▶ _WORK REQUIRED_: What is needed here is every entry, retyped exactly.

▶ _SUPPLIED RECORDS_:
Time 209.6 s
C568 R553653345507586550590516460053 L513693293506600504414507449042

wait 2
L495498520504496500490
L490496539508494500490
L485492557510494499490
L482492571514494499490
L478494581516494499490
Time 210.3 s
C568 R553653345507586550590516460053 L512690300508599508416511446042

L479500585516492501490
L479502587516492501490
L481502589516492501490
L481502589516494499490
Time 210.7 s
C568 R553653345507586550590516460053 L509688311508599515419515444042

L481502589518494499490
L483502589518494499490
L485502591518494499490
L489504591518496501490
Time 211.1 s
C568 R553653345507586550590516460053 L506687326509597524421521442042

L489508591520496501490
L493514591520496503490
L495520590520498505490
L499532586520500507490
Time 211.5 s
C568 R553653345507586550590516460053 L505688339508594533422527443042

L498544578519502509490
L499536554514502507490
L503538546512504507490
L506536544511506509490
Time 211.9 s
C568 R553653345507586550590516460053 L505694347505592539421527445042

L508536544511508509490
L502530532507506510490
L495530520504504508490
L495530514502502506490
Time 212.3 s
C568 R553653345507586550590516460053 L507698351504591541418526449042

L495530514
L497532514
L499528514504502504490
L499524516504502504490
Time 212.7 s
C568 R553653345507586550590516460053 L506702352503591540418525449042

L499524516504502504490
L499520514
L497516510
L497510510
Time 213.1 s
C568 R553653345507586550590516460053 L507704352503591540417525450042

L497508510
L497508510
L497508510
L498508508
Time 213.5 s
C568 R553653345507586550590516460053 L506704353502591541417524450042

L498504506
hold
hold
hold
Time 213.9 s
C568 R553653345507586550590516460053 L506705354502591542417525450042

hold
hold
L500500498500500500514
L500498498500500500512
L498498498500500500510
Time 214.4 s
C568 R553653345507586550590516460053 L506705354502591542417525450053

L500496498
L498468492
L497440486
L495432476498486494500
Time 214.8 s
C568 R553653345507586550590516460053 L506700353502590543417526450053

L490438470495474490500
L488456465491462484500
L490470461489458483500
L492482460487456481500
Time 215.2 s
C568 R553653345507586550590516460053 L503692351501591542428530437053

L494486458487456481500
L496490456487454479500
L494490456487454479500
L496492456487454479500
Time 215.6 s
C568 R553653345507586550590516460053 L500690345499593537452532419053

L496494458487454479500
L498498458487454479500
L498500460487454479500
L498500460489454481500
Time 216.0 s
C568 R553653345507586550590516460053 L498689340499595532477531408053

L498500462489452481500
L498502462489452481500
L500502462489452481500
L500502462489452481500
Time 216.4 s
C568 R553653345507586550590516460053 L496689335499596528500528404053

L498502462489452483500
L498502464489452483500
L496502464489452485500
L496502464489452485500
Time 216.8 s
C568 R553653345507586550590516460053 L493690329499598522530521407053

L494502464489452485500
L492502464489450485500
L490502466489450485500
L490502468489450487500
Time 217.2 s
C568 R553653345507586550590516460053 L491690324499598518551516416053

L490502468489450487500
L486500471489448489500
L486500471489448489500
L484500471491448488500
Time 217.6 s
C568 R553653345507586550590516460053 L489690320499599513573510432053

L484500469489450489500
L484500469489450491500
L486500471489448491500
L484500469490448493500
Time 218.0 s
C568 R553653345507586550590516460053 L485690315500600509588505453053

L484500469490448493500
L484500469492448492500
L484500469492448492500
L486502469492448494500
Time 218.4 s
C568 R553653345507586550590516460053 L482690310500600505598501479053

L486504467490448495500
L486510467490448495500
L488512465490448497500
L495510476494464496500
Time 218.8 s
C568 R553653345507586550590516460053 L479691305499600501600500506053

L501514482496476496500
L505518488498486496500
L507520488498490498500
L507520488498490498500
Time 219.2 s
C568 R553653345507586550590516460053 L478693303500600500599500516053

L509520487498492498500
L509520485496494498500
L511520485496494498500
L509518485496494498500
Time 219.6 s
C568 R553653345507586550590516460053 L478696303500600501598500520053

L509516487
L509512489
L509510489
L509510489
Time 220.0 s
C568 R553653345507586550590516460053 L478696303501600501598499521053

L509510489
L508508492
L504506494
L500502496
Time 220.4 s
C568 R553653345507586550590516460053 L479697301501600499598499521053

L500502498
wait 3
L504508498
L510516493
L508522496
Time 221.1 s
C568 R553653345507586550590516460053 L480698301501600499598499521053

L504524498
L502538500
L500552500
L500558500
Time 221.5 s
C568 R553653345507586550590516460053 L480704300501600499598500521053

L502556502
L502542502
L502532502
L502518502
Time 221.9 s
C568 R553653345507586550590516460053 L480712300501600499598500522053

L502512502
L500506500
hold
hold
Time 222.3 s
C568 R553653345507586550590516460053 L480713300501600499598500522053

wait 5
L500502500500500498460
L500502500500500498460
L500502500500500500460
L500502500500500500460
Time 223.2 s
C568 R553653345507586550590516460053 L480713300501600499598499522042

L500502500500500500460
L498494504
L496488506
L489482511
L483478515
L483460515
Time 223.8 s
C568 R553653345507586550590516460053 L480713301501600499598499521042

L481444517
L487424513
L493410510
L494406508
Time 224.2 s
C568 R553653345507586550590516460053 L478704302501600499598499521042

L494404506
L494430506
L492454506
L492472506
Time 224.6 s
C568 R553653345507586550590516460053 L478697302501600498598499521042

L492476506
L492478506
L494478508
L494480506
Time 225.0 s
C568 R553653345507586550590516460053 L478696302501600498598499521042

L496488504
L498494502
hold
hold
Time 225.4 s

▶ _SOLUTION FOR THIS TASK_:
Time 209.6 s
C568 R553653345507586550590516460053 L513693293506600504414507449042

wait 2
L495498520504496500490
L490496539508494500490
L485492557510494499490
L482492571514494499490
L478494581516494499490
Time 210.3 s
C568 R553653345507586550590516460053 L512690300508599508416511446042

L479500585516492501490
L479502587516492501490
L481502589516492501490
L481502589516494499490
Time 210.7 s
C568 R553653345507586550590516460053 L509688311508599515419515444042

L481502589518494499490
L483502589518494499490
L485502591518494499490
L489504591518496501490
Time 211.1 s
C568 R553653345507586550590516460053 L506687326509597524421521442042

L489508591520496501490
L493514591520496503490
L495520590520498505490
L499532586520500507490
Time 211.5 s
C568 R553653345507586550590516460053 L505688339508594533422527443042

L498544578519502509490
L499536554514502507490
L503538546512504507490
L506536544511506509490
Time 211.9 s
C568 R553653345507586550590516460053 L505694347505592539421527445042

L508536544511508509490
L502530532507506510490
L495530520504504508490
L495530514502502506490
Time 212.3 s
C568 R553653345507586550590516460053 L507698351504591541418526449042

L495530514
L497532514
L499528514504502504490
L499524516504502504490
Time 212.7 s
C568 R553653345507586550590516460053 L506702352503591540418525449042

L499524516504502504490
L499520514
L497516510
L497510510
Time 213.1 s
C568 R553653345507586550590516460053 L507704352503591540417525450042

L497508510
L497508510
L497508510
L498508508
Time 213.5 s
C568 R553653345507586550590516460053 L506704353502591541417524450042

L498504506
hold
hold
hold
Time 213.9 s
C568 R553653345507586550590516460053 L506705354502591542417525450042

hold
hold
L500500498500500500514
L500498498500500500512
L498498498500500500510
Time 214.4 s
C568 R553653345507586550590516460053 L506705354502591542417525450053

L500496498
L498468492
L497440486
L495432476498486494500
Time 214.8 s
C568 R553653345507586550590516460053 L506700353502590543417526450053

L490438470495474490500
L488456465491462484500
L490470461489458483500
L492482460487456481500
Time 215.2 s
C568 R553653345507586550590516460053 L503692351501591542428530437053

L494486458487456481500
L496490456487454479500
L494490456487454479500
L496492456487454479500
Time 215.6 s
C568 R553653345507586550590516460053 L500690345499593537452532419053

L496494458487454479500
L498498458487454479500
L498500460487454479500
L498500460489454481500
Time 216.0 s
C568 R553653345507586550590516460053 L498689340499595532477531408053

L498500462489452481500
L498502462489452481500
L500502462489452481500
L500502462489452481500
Time 216.4 s
C568 R553653345507586550590516460053 L496689335499596528500528404053

L498502462489452483500
L498502464489452483500
L496502464489452485500
L496502464489452485500
Time 216.8 s
C568 R553653345507586550590516460053 L493690329499598522530521407053

L494502464489452485500
L492502464489450485500
L490502466489450485500
L490502468489450487500
Time 217.2 s
C568 R553653345507586550590516460053 L491690324499598518551516416053

L490502468489450487500
L486500471489448489500
L486500471489448489500
L484500471491448488500
Time 217.6 s
C568 R553653345507586550590516460053 L489690320499599513573510432053

L484500469489450489500
L484500469489450491500
L486500471489448491500
L484500469490448493500
Time 218.0 s
C568 R553653345507586550590516460053 L485690315500600509588505453053

L484500469490448493500
L484500469492448492500
L484500469492448492500
L486502469492448494500
Time 218.4 s
C568 R553653345507586550590516460053 L482690310500600505598501479053

L486504467490448495500
L486510467490448495500
L488512465490448497500
L495510476494464496500
Time 218.8 s
C568 R553653345507586550590516460053 L479691305499600501600500506053

L501514482496476496500
L505518488498486496500
L507520488498490498500
L507520488498490498500
Time 219.2 s
C568 R553653345507586550590516460053 L478693303500600500599500516053

L509520487498492498500
L509520485496494498500
L511520485496494498500
L509518485496494498500
Time 219.6 s
C568 R553653345507586550590516460053 L478696303500600501598500520053

L509516487
L509512489
L509510489
L509510489
Time 220.0 s
C568 R553653345507586550590516460053 L478696303501600501598499521053

L509510489
L508508492
L504506494
L500502496
Time 220.4 s
C568 R553653345507586550590516460053 L479697301501600499598499521053

L500502498
wait 3
L504508498
L510516493
L508522496
Time 221.1 s
C568 R553653345507586550590516460053 L480698301501600499598499521053

L504524498
L502538500
L500552500
L500558500
Time 221.5 s
C568 R553653345507586550590516460053 L480704300501600499598500521053

L502556502
L502542502
L502532502
L502518502
Time 221.9 s
C568 R553653345507586550590516460053 L480712300501600499598500522053

L502512502
L500506500
hold
hold
Time 222.3 s
C568 R553653345507586550590516460053 L480713300501600499598500522053

wait 5
L500502500500500498460
L500502500500500498460
L500502500500500500460
L500502500500500500460
Time 223.2 s
C568 R553653345507586550590516460053 L480713300501600499598499522042

L500502500500500500460
L498494504
L496488506
L489482511
L483478515
L483460515
Time 223.8 s
C568 R553653345507586550590516460053 L480713301501600499598499521042

L481444517
L487424513
L493410510
L494406508
Time 224.2 s
C568 R553653345507586550590516460053 L478704302501600499598499521042

L494404506
L494430506
L492454506
L492472506
Time 224.6 s
C568 R553653345507586550590516460053 L478697302501600498598499521042

L492476506
L492478506
L494478508
L494480506
Time 225.0 s
C568 R553653345507586550590516460053 L478696302501600498598499521042

L496488504
L498494502
hold
hold
Time 225.4 s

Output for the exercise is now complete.